Revised Rebuttal Essay– Tyson Still

Sorry, But I Win

When looking at teens today that are involved with gangs, people automatically think that there is no reason they should be in it. But behind the violence and the drug dealing is a lot of pain that needs to be healed. As results are found, it shows that more teens are becoming actively involved with gangs because of their problems at home. One looking from the outside in might not realize it because  the teen does not show that he/she are hurting on the inside, but honestly they are.

Teens that are dealing with home issues often do not know how to deal with them so they seek for attention outside of their home to take their mind off of the problems they’re having. Most teens that are joining gangs today are lacking the significance of having a father figure or positive male role model in their life so the have joined a gang to feel the comfort of love and support from the male type of bonding. They often do not learn how to become a man without some type of guidance.

Even though divorce can be a great cause of why fathers are no longer around for their kids, one might argue that divorce isn’t the reason kids a joining gangs. If evidence was to be taken into consideration then it would show that about half of the world’s marriages today end in divorce but not nearly half of Americas teen population have joined gangs.

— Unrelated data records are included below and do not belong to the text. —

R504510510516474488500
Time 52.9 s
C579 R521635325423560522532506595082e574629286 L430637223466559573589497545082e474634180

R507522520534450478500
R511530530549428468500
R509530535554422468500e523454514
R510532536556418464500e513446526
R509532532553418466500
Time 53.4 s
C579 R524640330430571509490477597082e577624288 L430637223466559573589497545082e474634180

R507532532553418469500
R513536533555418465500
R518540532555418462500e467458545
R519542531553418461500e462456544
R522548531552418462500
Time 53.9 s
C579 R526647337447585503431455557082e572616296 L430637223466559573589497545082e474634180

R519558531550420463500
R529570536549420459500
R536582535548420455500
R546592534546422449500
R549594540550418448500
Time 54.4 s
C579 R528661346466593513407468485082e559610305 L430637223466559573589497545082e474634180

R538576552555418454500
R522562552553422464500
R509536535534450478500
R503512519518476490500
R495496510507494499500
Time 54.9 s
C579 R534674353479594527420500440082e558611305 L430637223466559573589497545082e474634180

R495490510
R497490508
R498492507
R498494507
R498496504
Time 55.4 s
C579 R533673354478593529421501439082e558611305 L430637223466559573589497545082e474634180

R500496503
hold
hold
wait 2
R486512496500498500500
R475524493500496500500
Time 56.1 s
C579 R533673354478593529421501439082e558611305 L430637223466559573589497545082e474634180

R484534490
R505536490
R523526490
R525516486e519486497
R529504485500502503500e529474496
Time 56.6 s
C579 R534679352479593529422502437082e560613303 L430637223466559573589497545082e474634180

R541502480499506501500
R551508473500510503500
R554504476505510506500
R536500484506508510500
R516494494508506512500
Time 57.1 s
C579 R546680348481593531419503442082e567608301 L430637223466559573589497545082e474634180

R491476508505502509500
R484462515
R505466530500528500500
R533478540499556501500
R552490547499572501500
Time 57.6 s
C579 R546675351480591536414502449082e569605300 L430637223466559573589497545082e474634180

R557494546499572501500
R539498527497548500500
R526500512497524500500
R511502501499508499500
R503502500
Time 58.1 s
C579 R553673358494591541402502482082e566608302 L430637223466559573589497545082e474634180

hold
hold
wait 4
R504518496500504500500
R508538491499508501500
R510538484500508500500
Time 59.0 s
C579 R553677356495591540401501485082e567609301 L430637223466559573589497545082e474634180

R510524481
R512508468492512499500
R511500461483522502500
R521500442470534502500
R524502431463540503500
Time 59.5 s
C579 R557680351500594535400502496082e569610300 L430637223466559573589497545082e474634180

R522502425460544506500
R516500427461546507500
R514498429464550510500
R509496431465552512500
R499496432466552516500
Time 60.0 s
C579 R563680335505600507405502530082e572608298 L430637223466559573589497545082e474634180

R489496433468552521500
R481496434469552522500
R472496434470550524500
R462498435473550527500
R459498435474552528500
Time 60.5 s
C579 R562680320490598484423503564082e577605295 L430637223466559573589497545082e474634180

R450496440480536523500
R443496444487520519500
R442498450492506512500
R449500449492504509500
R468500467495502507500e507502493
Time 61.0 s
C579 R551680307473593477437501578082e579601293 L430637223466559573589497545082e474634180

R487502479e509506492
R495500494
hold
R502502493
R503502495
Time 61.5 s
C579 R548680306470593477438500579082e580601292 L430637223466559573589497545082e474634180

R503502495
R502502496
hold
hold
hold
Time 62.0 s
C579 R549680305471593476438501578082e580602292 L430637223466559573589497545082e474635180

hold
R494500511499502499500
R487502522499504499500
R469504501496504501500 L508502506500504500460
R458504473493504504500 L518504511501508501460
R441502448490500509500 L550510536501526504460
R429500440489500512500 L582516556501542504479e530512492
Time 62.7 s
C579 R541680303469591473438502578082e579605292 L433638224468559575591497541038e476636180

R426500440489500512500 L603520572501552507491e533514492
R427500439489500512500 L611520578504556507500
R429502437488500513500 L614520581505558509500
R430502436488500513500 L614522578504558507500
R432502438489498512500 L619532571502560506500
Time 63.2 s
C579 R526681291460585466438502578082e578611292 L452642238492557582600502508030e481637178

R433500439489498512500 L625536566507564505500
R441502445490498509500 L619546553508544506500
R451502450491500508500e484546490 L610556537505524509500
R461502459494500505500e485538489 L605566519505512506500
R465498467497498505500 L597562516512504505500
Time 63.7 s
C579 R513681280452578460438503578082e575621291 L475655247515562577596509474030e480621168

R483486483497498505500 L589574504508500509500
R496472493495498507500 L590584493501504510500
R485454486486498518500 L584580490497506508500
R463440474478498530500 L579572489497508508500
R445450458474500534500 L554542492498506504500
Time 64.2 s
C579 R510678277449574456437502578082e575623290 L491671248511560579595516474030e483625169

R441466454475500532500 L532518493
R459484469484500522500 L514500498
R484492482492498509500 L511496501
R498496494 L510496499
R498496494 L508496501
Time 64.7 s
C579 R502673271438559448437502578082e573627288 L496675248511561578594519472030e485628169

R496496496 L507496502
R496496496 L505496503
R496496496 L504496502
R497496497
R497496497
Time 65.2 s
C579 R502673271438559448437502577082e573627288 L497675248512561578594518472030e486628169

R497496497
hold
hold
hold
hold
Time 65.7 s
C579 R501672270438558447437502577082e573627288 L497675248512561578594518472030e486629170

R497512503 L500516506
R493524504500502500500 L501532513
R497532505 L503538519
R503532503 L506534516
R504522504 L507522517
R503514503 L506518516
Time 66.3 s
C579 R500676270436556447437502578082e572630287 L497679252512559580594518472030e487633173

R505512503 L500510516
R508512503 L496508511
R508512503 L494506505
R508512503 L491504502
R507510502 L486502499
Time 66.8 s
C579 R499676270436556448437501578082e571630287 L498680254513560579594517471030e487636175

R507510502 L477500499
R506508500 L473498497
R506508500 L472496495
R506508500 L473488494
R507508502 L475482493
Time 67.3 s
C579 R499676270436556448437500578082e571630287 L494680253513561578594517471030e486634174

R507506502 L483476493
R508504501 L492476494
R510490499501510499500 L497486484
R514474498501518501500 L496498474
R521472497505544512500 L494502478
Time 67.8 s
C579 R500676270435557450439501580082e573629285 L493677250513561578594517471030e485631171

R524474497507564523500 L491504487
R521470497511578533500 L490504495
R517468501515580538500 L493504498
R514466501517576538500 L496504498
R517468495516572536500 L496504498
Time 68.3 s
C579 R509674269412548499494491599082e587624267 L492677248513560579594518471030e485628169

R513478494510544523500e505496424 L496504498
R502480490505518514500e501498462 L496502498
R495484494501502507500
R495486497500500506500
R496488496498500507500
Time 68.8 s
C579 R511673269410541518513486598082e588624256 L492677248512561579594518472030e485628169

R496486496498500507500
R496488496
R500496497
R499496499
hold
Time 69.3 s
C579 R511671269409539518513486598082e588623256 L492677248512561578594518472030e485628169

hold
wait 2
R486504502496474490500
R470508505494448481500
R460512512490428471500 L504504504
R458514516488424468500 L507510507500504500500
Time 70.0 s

Therefore saying the results of  divorce is a factor leading kids in to a gang related lifestyle is wrong. I totally disagree with that rebuttal if it was to be made because most divorce leads fathers or even mothers away from the family which is what causes the seeking of love by a father or even mother. No one is saying that divorce is the leading cause of teens joining gangs, but it does make a good argument to say that it might play a big role in it.

Another argument that could come about is why aren’t all kids or teens in gangs that do not have a father in their life? Even if they don’t have that positive male role model in their life as stated in the previous essay, why are they doing good in life without one?

My answer to that would be that not all teens take a divorce between their parents hard some might take it as a relief as if the father was abusive to the mother or even to them. Some children might not even have been born with a father around to get that attachment where they would need it in the future because they have had the chance  to experience it already. No one is the same so some people take to situations different than others.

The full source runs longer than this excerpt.